Non-coding regions, on the other hand, contain regulatory elements that guide how cells grow and function. Over 95% of disease-linked DNA variants occur in these non-coding regions, yet existing single-cell methods have not had the sensitivity or scale to study them effectively. Until now, researchers were unable to observe DNA and RNA from the same cell on a large scale, limiting insight into how DNA variants affect gene activity and contribute to disease.

"In this non-coding space, we know there are variants related to things like congenital heart disease, autism, and schizophrenia that are vastly unexplored, but these are certainly not the only diseases like this," Lindenhofer said. "We needed a tool to do that exploration to understand which variants are functional in their endogenous genomic context and understand how they contribute to disease progression."

Deciphering barcodes that track single cells

To perform single-cell DNA-RNA sequencing (SDR-seq), researchers used tiny oil-water droplets, each containing a single cell, allowing them to analyze DNA and RNA simultaneously. This method enabled them to examine thousands of cells in a single experiment and directly link genetic changes to patterns of gene activity. Developing this technology required overcoming major challenges and brought together teams from EMBL's Genome Biology and Structural and Computational Biology units, the Stanford University School of Medicine, and Heidelberg University Hospital.

Collaborators from EMBL's Judith Zaugg and Kyung-Min Noh groups developed a way to preserve delicate RNA by "fixing" the cells, while computational biologists in Oliver Stegle's group designed a specialized program to decode the complex DNA barcoding system needed for data analysis. Although this decoding software was built for this specific project, the team believes it could prove valuable for many other studies.

Researchers from Wolfgang Huber's and Sasha Dietrich's groups at EMBL and Universitätsklinikum Heidelberg were already examining B-cell lymphoma samples for other studies. These patient samples, rich in genetic variation, provided an ideal test case for the new technology. Using these samples, Lindenhofer observed how variations in DNA were linked to disease processes and found that cancer cells with more variants showed stronger activation signals that support tumor growth.
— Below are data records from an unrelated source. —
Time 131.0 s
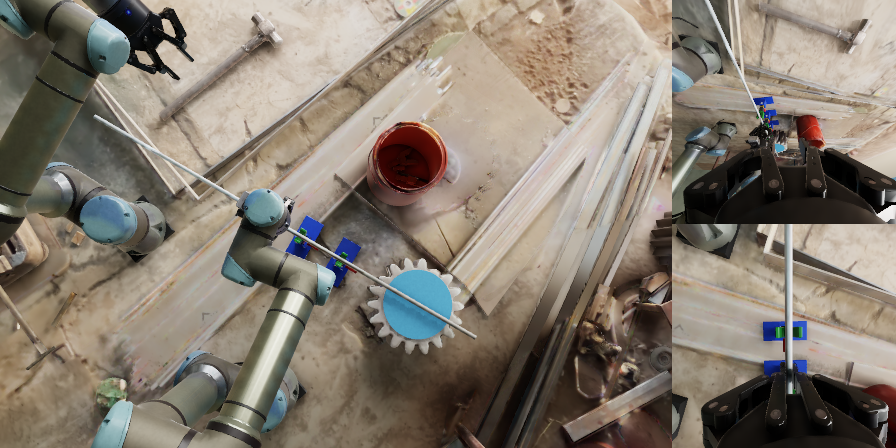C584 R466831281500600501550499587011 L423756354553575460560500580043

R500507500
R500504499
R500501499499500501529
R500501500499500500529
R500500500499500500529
"We are using these small reaction chambers to read out DNA and RNA in the same single cell," Lindenhofer said. "This lets us accurately tell whether a variant is on one or both copies of a gene and measure its effects on gene expression in the same single cells. With the B-cell lymphoma cells, we were able to show that depending on the variant makeup of cells, they had different propensities to belong to distinct cellular states. We could also see that increasing variants in a cell actually were associated with a more malignant B-cell lymphoma state."
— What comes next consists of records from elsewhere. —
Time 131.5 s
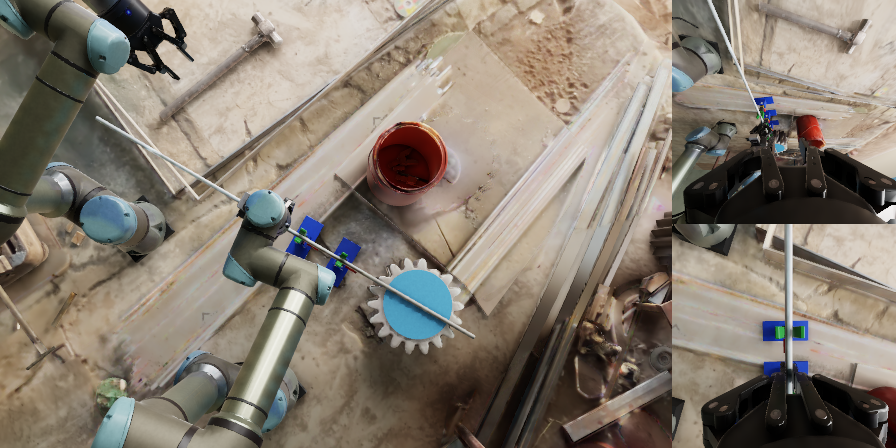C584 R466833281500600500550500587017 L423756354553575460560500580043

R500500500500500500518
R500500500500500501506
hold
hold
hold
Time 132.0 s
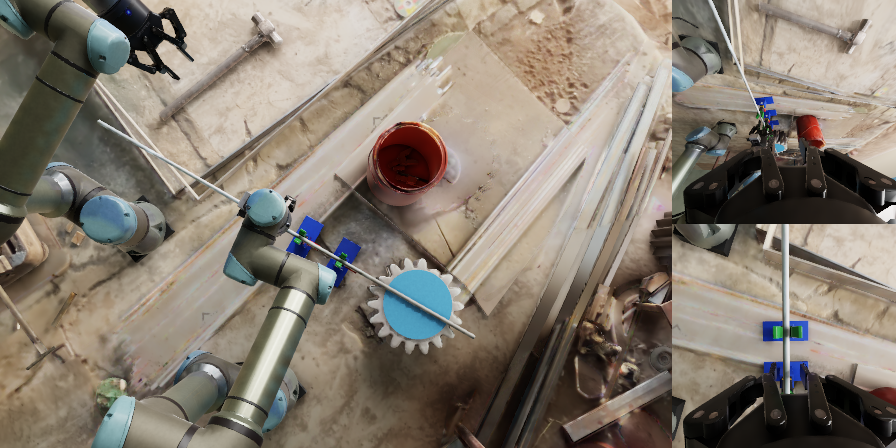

The many opportunities from a single-cell sequencing tool

The SDR-seq tool now offers genomic biologists scale, precision, and speed to help better understand genetic variants. While it could eventually play a role in treating a broad range of complex diseases, it may first help in developing better screening tools for diagnosis.
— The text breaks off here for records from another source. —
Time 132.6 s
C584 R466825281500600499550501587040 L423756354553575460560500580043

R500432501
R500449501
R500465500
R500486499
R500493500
"We have a tool that can link variants to disease," said Lars Steinmetz, a senior author on the paper, an EMBL group leader, and a genetics professor at Stanford University School of Medicine. "This capability opens up a wide range of biology that we can now discover. If we can discern how variants actually regulate disease and understand that disease process better, it means we have a better opportunity to intervene and treat it."